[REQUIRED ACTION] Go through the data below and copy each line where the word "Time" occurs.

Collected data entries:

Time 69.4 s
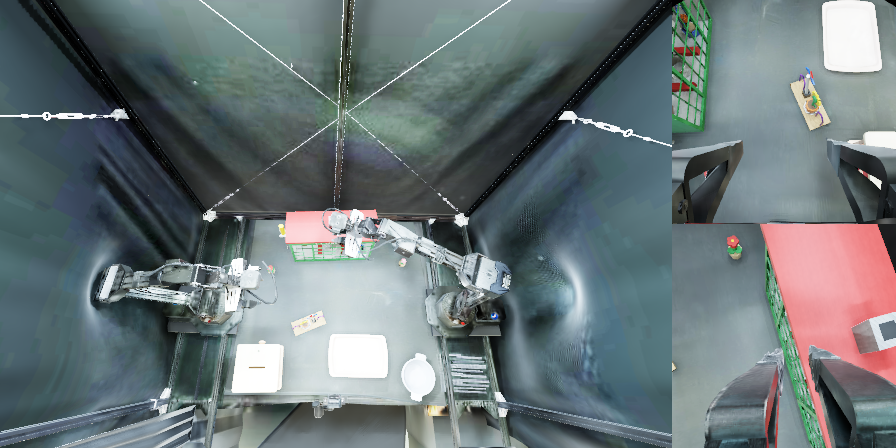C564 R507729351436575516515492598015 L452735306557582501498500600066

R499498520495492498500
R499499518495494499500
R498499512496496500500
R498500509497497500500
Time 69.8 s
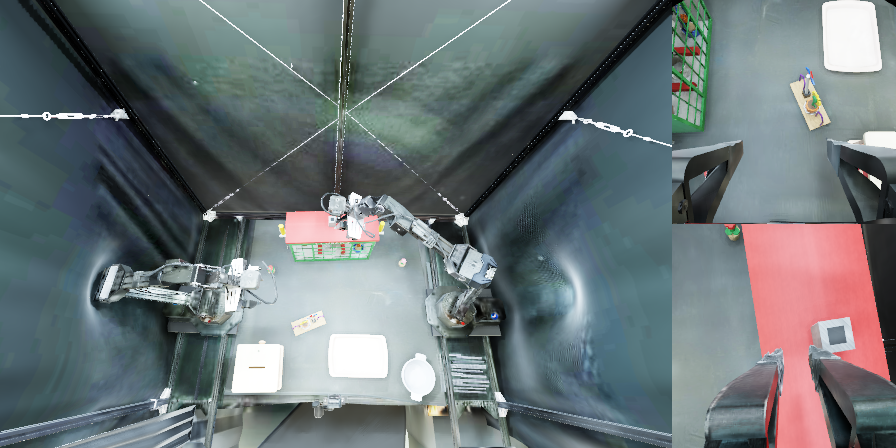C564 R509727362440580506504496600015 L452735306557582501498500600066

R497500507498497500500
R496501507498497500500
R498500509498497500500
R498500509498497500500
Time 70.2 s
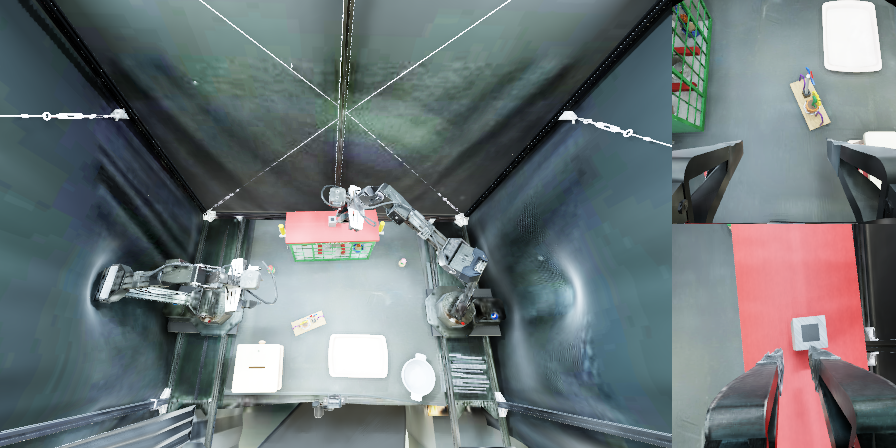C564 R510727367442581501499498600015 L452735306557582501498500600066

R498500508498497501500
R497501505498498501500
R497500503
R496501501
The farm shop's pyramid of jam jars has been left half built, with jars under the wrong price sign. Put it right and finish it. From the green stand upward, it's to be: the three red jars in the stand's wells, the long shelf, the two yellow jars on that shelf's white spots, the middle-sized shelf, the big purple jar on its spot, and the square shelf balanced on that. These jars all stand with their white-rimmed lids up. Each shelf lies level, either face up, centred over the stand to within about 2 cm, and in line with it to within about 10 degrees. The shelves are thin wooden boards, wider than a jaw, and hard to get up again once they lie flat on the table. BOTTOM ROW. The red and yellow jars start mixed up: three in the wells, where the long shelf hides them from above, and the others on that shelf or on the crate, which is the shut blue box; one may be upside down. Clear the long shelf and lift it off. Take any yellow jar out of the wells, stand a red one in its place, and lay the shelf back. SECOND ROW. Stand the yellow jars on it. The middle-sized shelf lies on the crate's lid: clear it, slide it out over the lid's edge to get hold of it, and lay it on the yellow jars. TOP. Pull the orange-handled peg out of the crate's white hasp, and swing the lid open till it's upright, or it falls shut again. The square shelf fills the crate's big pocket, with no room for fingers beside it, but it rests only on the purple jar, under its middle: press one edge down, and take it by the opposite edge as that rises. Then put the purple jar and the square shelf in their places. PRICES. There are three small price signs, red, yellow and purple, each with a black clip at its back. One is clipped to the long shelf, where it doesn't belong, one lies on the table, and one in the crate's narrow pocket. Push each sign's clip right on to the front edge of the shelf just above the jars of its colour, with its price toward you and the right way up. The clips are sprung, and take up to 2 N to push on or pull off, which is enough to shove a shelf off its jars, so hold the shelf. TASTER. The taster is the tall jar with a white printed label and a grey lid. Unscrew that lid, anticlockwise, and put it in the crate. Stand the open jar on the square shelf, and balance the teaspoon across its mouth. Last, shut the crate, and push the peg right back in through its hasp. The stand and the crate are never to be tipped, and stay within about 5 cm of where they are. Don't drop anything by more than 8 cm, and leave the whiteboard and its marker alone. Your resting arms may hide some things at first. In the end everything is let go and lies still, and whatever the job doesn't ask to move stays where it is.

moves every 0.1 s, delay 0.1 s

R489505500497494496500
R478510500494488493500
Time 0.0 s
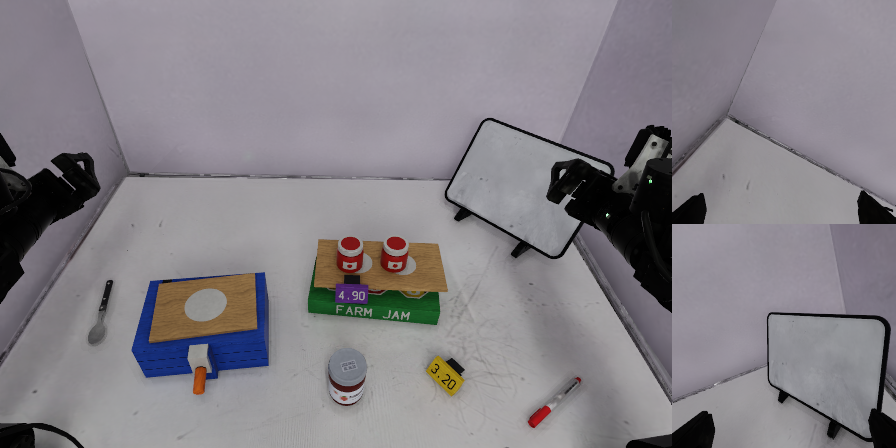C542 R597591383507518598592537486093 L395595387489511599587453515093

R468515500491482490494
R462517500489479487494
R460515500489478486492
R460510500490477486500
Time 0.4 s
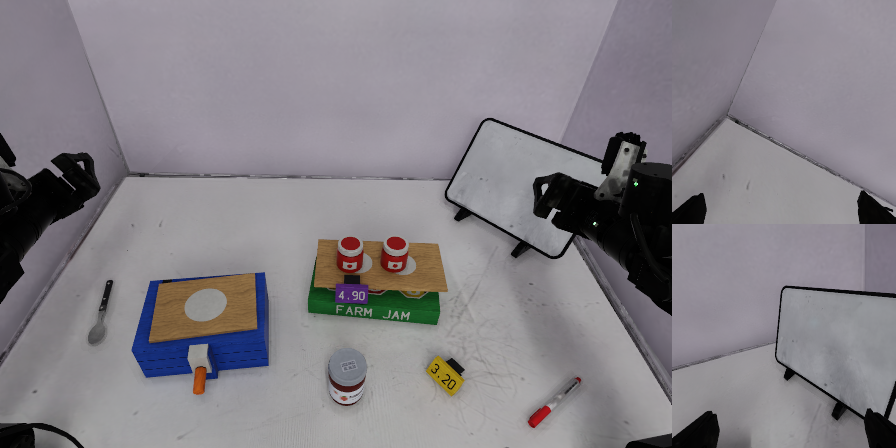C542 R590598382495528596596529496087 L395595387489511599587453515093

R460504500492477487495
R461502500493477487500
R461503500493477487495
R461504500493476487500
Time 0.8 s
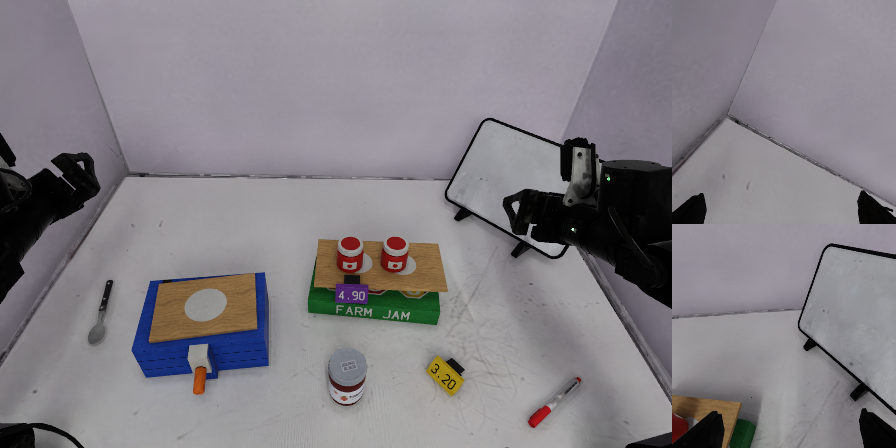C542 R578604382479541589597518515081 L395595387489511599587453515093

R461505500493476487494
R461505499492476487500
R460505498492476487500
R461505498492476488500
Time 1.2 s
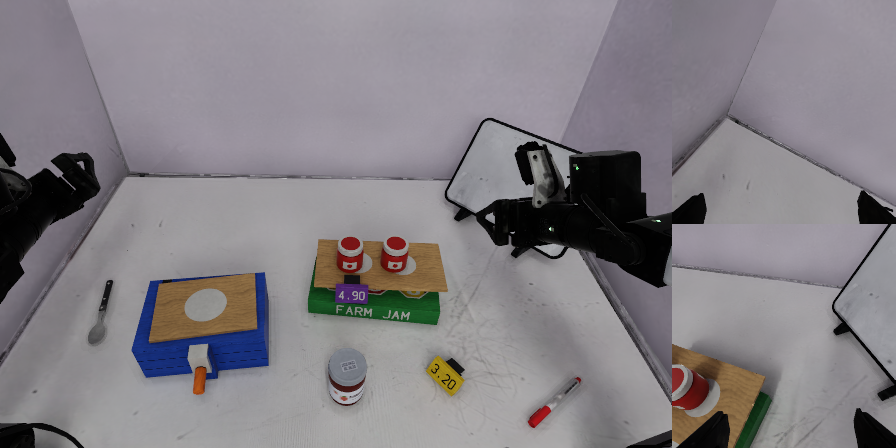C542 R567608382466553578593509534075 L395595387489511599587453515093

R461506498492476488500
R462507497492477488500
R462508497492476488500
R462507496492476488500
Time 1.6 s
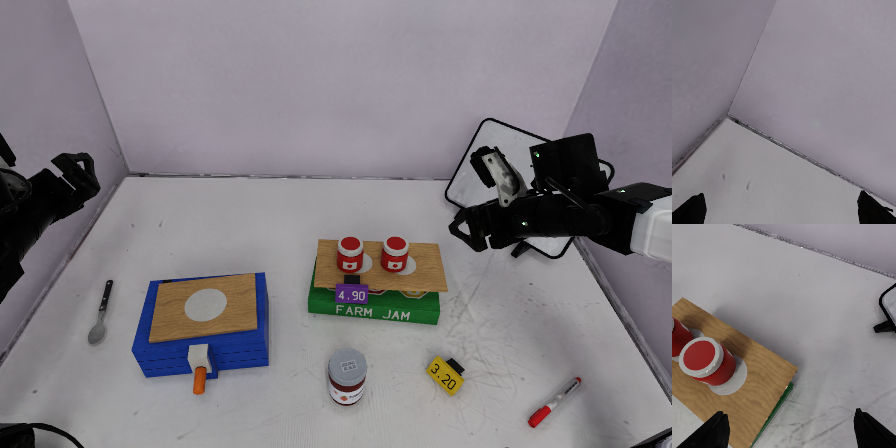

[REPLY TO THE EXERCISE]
Time 69.4 s
Time 69.8 s
Time 70.2 s
Time 0.0 s
Time 0.4 s
Time 0.8 s
Time 1.2 s
Time 1.6 s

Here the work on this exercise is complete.